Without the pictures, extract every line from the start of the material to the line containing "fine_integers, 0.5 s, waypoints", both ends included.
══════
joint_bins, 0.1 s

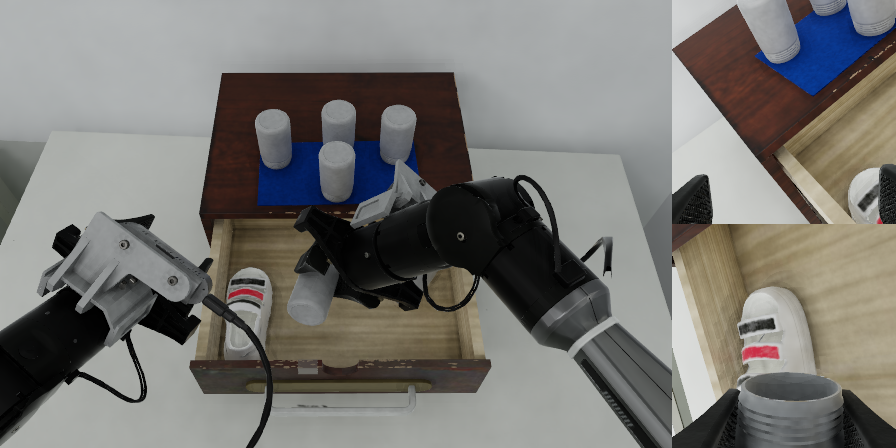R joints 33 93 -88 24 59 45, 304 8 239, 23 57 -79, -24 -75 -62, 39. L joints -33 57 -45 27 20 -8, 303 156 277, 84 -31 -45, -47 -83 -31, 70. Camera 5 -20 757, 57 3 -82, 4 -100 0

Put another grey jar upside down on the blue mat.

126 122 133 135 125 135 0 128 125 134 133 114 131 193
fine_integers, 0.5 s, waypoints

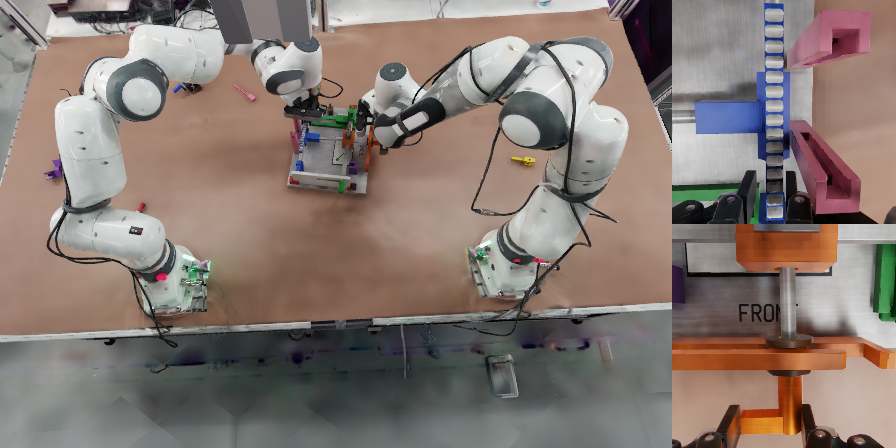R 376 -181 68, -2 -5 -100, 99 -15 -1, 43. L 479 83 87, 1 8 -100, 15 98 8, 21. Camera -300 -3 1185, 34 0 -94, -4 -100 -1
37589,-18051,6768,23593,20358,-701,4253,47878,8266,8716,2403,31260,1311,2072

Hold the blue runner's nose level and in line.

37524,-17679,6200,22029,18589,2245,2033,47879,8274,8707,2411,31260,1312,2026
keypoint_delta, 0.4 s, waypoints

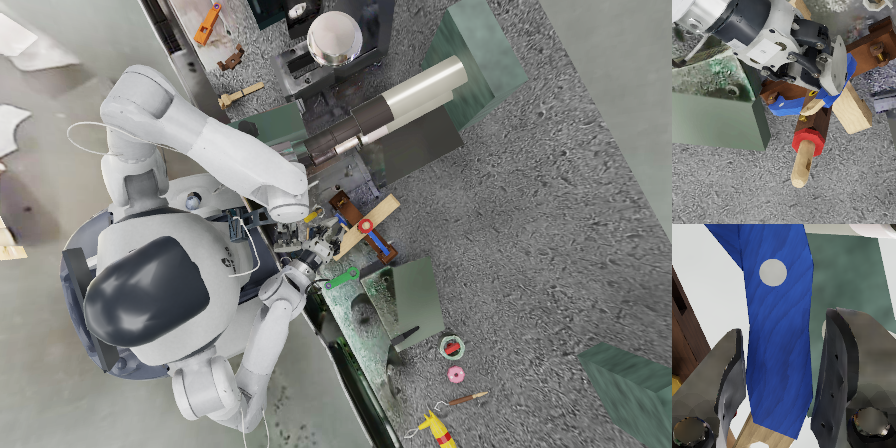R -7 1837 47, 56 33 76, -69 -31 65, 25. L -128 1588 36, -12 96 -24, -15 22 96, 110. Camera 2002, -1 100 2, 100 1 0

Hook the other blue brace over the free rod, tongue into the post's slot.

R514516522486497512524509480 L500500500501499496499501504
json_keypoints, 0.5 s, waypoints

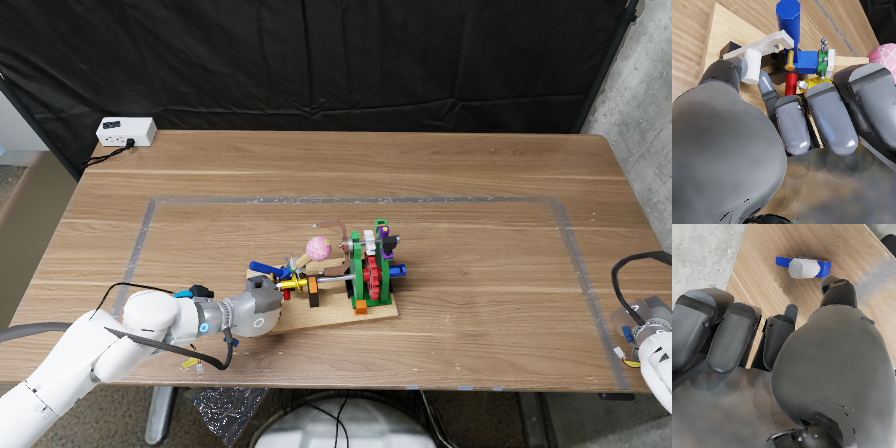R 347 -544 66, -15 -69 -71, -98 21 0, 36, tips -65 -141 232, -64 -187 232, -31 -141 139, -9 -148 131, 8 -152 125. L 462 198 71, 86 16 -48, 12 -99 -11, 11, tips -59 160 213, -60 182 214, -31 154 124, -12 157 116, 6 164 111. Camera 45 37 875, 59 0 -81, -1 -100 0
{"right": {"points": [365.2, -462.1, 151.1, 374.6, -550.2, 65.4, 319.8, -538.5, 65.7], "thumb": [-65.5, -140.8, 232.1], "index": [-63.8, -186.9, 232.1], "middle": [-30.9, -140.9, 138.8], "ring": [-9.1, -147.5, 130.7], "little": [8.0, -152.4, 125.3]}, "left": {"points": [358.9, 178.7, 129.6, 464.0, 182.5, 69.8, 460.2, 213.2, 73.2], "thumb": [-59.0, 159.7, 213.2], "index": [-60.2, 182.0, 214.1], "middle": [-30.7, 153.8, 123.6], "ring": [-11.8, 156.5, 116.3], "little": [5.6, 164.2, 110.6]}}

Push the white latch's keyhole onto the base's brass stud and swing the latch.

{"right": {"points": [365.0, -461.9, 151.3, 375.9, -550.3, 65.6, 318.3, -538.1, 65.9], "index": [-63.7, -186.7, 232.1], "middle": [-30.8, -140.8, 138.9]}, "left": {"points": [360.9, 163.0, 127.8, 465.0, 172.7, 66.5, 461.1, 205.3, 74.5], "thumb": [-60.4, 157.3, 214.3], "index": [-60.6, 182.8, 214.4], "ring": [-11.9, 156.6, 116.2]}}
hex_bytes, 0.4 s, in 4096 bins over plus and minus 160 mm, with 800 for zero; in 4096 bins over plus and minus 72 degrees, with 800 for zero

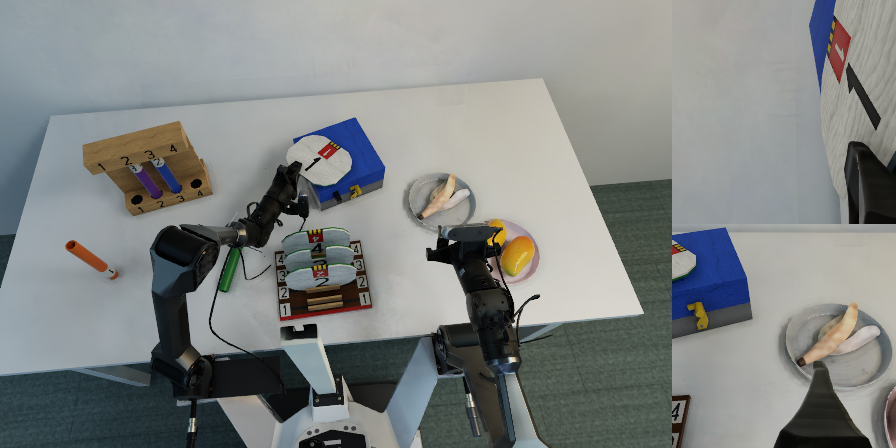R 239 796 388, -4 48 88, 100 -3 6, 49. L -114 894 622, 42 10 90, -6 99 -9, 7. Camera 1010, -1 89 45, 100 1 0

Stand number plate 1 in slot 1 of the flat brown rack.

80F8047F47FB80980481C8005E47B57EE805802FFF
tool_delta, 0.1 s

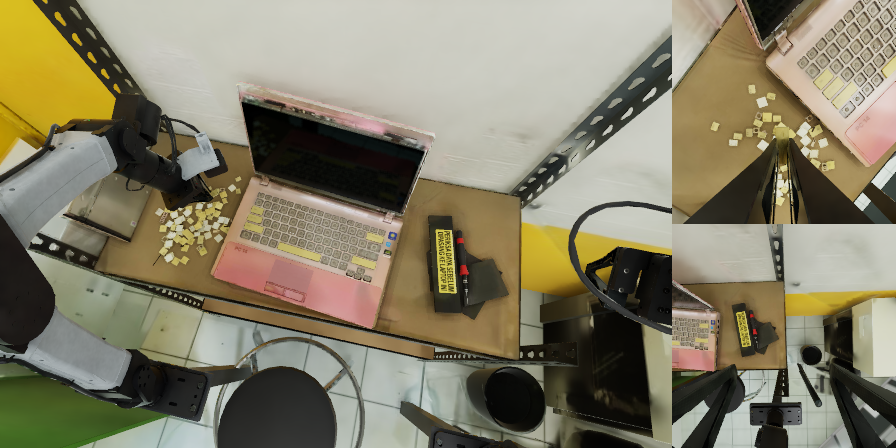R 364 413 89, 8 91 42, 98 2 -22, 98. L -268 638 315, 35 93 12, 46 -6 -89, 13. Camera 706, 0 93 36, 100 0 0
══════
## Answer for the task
joint_bins, 0.1 s

R joints 33 93 -88 24 59 45, 304 8 239, 23 57 -79, -24 -75 -62, 39. L joints -33 57 -45 27 20 -8, 303 156 277, 84 -31 -45, -47 -83 -31, 70. Camera 5 -20 757, 57 3 -82, 4 -100 0

Put another grey jar upside down on the blue mat.

126 122 133 135 125 135 0 128 125 134 133 114 131 193
fine_integers, 0.5 s, waypoints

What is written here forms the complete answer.